Su recta actitud en la Municipalidad de Caracas hizo imposible nuestro entendimiento con la fracción gubernamental en el momento de elegir diputados: se nos puso en la disyuntiva de sustituirlo por otro candidato, más agradable a los despachos oficiales, o correr el riesgo de perder la elección si nos manteníamos irreductibles.
Entendimos la cuestión no solamente como de decoro, sino de supervivencia: no podíamos colocarnos en posición de apéndice sumiso de la voluntad oficial. En las elecciones para diputados de enero de 1945, en el seno del concejo, pactamos con AD. Perdimos: los dos principales candidatos derrotados fueron Rómulo Betancourt y Lorenzo Fernández.
En las elecciones directas de 1946, por voto universal, salió representante por el Distrito Federal a la Asamblea Nacional Constituyente y en 1947 repitió como diputado al Congreso. Compartimos día tras día la agobiadora lucha parlamentaria, como también la de la calle para fundar y fortalecer el partido. Fundó varias seccionales regionales. Él fue, por cierto, el encargado de dar los pasos necesarios con las bases de Unión Federal Republicana en Mérida para que aquel grupo regional se convirtiera definitivamente en Copei. Y lo hizo en forma decisiva.

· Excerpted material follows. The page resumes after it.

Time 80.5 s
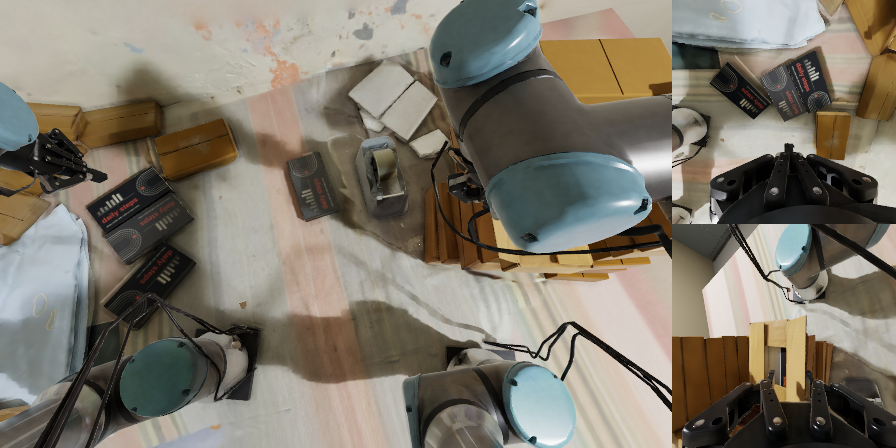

El 23 de enero de 1958 estaba preso. Se había comprometido con el movimiento que dentro del campo militar representó Hugo Trejo; mi prisión le había dado el aliento final para decidirse a participar en la acción insurreccional. Después de la liberación, jugó un papel importante en el acontecer agitado de ese tiempo. Miembro del Consejo Supremo Electoral, desempeñó allí una notable labor. Fue uno de los redactores del Pacto de Puntofijo.
Al constituirse el gobierno de coalición, el presidente Betancourt me dijo: «Deseo que vaya Lorenzo al gabinete. Sé que no será incondicional, pero su opinión y su labor tendrán gran utilidad para el Gobierno». Como ministro de Fomento (1959-1962) fue el promotor decidido de la industrialización. Como ministro de Relaciones Interiores (1969-1972) en el gobierno que yo presidí, fue el artífice de la pacificación. Industrialización y pacificación bastarían para consagrar su nombre como un ejecutivo excepcional.
En el Gobierno como en la oposición dio ejemplo de honestidad, de sinceridad, de eficiencia. Tuvo una destacada actuación en el Senado. En la actividad privada, al frente de una empresa familiar que partiendo de la nada habían creado su cuñado y su hermana, se reveló como excelente administrador y supo dar un extraordinario rendimiento. Como padre de familia era ejemplar. Su austeridad no lo llevaba, sin embargo, a una severidad regañona ni a una seriedad adusta: sabía usar del buen humor constantemente. Tenía una sensibilidad especial para tratar a los demás.
Creyente convencido, su religiosidad constituyó rasgo definitorio de su vida. Defensor de su credo y de la Iglesia, tuvo entre sus mayores satisfacciones la de haber participado activamente en la solución del secular diferendo entre la autoridad civil y la eclesiástica. Su muerte fue como aquellas que relata el Antiguo Testamento, de patriarcas que se preparaban para el viaje final rodeados de sus descendientes, a quienes daban el precioso regalo de su consejo y de su ejemplo. Sobrellevó en su última enfermedad grandes sufrimientos sin quejarse; la Providencia le permitió tener esa oportunidad para fortalecer su fe, mientras soportaba los embates de una enfermedad implacable.
Lorenzo Fernández fue un hombre cabal. Todo un hombre. Un gran hombre. Un venezolano integral. Un servidor público de primera línea, dentro y fuera del poder. Un ejemplo prístino de lo que deber ser un político, no para ambicionar y medrar, sino para servir al pueblo orientado por un hermoso ideal.